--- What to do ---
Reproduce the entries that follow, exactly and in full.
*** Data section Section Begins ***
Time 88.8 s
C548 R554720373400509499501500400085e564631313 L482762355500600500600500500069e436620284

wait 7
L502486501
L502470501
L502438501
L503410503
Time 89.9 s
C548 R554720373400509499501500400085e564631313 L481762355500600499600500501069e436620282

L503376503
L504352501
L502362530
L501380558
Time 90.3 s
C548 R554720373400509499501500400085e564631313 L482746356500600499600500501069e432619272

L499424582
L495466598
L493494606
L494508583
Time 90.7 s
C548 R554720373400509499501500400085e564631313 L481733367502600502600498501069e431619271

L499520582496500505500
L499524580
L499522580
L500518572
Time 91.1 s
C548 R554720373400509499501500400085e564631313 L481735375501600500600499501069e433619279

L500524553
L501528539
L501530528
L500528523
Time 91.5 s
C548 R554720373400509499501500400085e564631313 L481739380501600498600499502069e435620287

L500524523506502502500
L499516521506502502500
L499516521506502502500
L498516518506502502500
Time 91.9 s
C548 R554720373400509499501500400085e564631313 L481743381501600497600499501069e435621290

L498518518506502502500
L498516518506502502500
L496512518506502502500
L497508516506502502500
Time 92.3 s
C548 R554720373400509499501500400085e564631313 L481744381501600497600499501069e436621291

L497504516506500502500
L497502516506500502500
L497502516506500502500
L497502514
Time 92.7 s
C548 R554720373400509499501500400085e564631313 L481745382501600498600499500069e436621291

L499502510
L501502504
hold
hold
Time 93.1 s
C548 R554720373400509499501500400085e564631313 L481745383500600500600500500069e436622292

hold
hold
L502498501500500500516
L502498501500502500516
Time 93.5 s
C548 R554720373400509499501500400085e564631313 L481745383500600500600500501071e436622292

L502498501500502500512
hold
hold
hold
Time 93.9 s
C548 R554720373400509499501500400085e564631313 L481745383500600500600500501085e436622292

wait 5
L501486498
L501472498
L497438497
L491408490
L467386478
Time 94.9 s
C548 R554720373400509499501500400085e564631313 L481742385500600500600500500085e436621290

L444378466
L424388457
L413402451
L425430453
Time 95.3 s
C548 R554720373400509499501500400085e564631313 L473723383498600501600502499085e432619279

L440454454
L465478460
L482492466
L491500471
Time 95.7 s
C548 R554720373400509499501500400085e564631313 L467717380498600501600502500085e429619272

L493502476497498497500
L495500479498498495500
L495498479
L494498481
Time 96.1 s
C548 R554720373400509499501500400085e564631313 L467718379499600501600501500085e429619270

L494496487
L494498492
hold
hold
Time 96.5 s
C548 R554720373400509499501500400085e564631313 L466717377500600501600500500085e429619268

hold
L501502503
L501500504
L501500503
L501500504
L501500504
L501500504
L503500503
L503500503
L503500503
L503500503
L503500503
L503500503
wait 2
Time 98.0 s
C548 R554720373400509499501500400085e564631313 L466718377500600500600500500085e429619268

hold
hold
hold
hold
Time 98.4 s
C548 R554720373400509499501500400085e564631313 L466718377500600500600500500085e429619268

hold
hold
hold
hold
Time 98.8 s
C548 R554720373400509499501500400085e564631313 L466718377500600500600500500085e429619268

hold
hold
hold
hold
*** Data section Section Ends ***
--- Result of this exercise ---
Time 88.8 s
C548 R554720373400509499501500400085e564631313 L482762355500600500600500500069e436620284

wait 7
L502486501
L502470501
L502438501
L503410503
Time 89.9 s
C548 R554720373400509499501500400085e564631313 L481762355500600499600500501069e436620282

L503376503
L504352501
L502362530
L501380558
Time 90.3 s
C548 R554720373400509499501500400085e564631313 L482746356500600499600500501069e432619272

L499424582
L495466598
L493494606
L494508583
Time 90.7 s
C548 R554720373400509499501500400085e564631313 L481733367502600502600498501069e431619271

L499520582496500505500
L499524580
L499522580
L500518572
Time 91.1 s
C548 R554720373400509499501500400085e564631313 L481735375501600500600499501069e433619279

L500524553
L501528539
L501530528
L500528523
Time 91.5 s
C548 R554720373400509499501500400085e564631313 L481739380501600498600499502069e435620287

L500524523506502502500
L499516521506502502500
L499516521506502502500
L498516518506502502500
Time 91.9 s
C548 R554720373400509499501500400085e564631313 L481743381501600497600499501069e435621290

L498518518506502502500
L498516518506502502500
L496512518506502502500
L497508516506502502500
Time 92.3 s
C548 R554720373400509499501500400085e564631313 L481744381501600497600499501069e436621291

L497504516506500502500
L497502516506500502500
L497502516506500502500
L497502514
Time 92.7 s
C548 R554720373400509499501500400085e564631313 L481745382501600498600499500069e436621291

L499502510
L501502504
hold
hold
Time 93.1 s
C548 R554720373400509499501500400085e564631313 L481745383500600500600500500069e436622292

hold
hold
L502498501500500500516
L502498501500502500516
Time 93.5 s
C548 R554720373400509499501500400085e564631313 L481745383500600500600500501071e436622292

L502498501500502500512
hold
hold
hold
Time 93.9 s
C548 R554720373400509499501500400085e564631313 L481745383500600500600500501085e436622292

wait 5
L501486498
L501472498
L497438497
L491408490
L467386478
Time 94.9 s
C548 R554720373400509499501500400085e564631313 L481742385500600500600500500085e436621290

L444378466
L424388457
L413402451
L425430453
Time 95.3 s
C548 R554720373400509499501500400085e564631313 L473723383498600501600502499085e432619279

L440454454
L465478460
L482492466
L491500471
Time 95.7 s
C548 R554720373400509499501500400085e564631313 L467717380498600501600502500085e429619272

L493502476497498497500
L495500479498498495500
L495498479
L494498481
Time 96.1 s
C548 R554720373400509499501500400085e564631313 L467718379499600501600501500085e429619270

L494496487
L494498492
hold
hold
Time 96.5 s
C548 R554720373400509499501500400085e564631313 L466717377500600501600500500085e429619268

hold
L501502503
L501500504
L501500503
L501500504
L501500504
L501500504
L503500503
L503500503
L503500503
L503500503
L503500503
L503500503
wait 2
Time 98.0 s
C548 R554720373400509499501500400085e564631313 L466718377500600500600500500085e429619268

hold
hold
hold
hold
Time 98.4 s
C548 R554720373400509499501500400085e564631313 L466718377500600500600500500085e429619268

hold
hold
hold
hold
Time 98.8 s
C548 R554720373400509499501500400085e564631313 L466718377500600500600500500085e429619268

hold
hold
hold
hold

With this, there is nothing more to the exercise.